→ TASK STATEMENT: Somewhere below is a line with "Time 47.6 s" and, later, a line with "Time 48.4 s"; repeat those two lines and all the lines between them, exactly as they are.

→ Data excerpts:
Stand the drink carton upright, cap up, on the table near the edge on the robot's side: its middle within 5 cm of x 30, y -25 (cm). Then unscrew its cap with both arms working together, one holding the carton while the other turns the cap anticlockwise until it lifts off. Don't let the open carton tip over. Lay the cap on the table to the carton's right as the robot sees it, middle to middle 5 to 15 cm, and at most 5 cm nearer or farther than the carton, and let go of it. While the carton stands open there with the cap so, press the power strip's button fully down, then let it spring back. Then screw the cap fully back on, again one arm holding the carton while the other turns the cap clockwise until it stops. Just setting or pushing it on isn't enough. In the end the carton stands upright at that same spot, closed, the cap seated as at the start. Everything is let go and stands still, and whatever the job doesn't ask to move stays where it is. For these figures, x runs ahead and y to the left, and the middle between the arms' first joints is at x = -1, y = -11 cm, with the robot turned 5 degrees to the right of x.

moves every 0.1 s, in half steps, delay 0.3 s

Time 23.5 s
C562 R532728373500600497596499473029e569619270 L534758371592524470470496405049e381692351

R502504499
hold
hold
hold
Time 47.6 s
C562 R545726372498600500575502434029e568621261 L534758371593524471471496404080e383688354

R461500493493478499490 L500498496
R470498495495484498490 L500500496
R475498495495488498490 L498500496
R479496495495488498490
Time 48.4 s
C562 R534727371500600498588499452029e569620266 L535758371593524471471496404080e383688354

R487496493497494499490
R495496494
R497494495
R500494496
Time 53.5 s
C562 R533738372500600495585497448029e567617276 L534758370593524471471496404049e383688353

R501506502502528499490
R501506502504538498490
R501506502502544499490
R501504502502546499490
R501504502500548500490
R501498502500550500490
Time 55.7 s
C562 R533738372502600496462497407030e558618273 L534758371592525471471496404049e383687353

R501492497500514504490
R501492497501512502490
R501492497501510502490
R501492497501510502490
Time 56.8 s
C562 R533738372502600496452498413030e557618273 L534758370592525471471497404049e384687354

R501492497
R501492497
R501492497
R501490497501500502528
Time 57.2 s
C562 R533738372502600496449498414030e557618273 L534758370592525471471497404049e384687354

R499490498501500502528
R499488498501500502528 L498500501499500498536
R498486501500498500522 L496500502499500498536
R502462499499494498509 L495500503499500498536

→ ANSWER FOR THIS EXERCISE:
Time 47.6 s
C562 R545726372498600500575502434029e568621261 L534758371593524471471496404080e383688354

R461500493493478499490 L500498496
R470498495495484498490 L500500496
R475498495495488498490 L498500496
R479496495495488498490
Time 48.4 s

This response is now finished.